Greenpeace wants oceans protected

A Greenpeace report, published to coincide with a U.N. meeting in Brazil on biodiversity, said that 40 percent of the world’s oceans should be placed in nature reserves.

Just 0.6 percent of the oceans are protected reserves at present, compared with 12 percent of the world’s land, according to U.N. data.

While that protection is put in place, trawling along the ocean bottom should be banned, Greenpeace said.

"An immediate U.N. moratorium on high seas bottom ?rawling is essential to stop the destruction of deep-sea life whilst a global network of marine reserves is established," professor Callum Roberts of York University said in a Greenpeace statement.
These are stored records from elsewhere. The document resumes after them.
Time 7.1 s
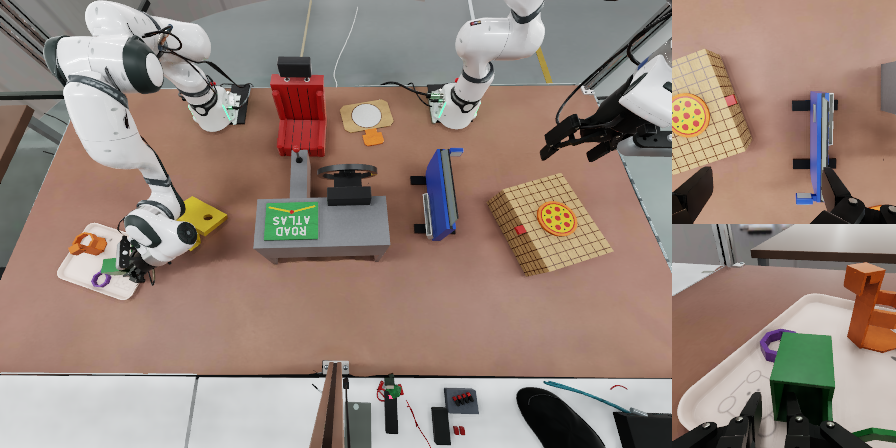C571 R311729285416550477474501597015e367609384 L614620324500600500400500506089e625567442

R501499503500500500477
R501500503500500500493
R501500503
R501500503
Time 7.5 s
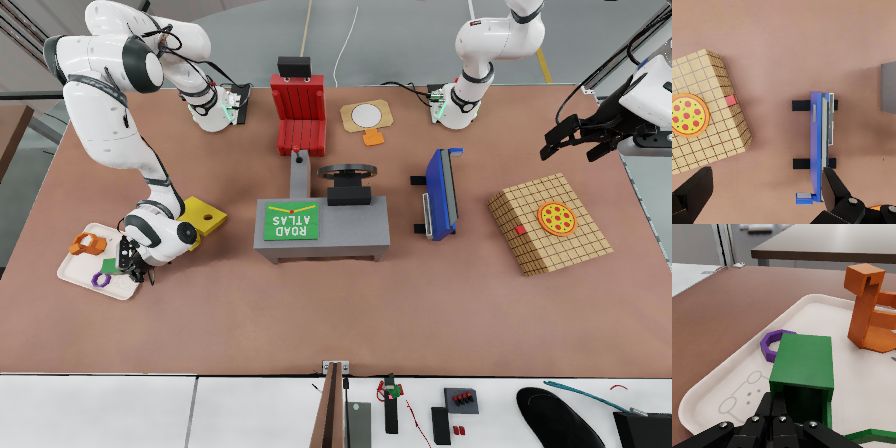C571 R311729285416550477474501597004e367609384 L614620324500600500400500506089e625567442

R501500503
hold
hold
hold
The U.N. meeting in Curitiba, Brazil, which lasts until the end of March, will discuss ways to expand protection both on land and at sea to slow the accelerating rate of extinction of animals and plants caused by human activities.

The meeting will discuss the principle of extending marine protection, but will not reach a formal agreement.

The United States is not a signatory to the Convention on Biological Diversity, an international conservation agreement signed by the 188 countries which are meeting in Brazil.

Greenpeace also urged better protection of forests, saying its satellite maps showed that intact forests covered less than 10 percent of the world’s land area, threatening thousands of species of animals and plants.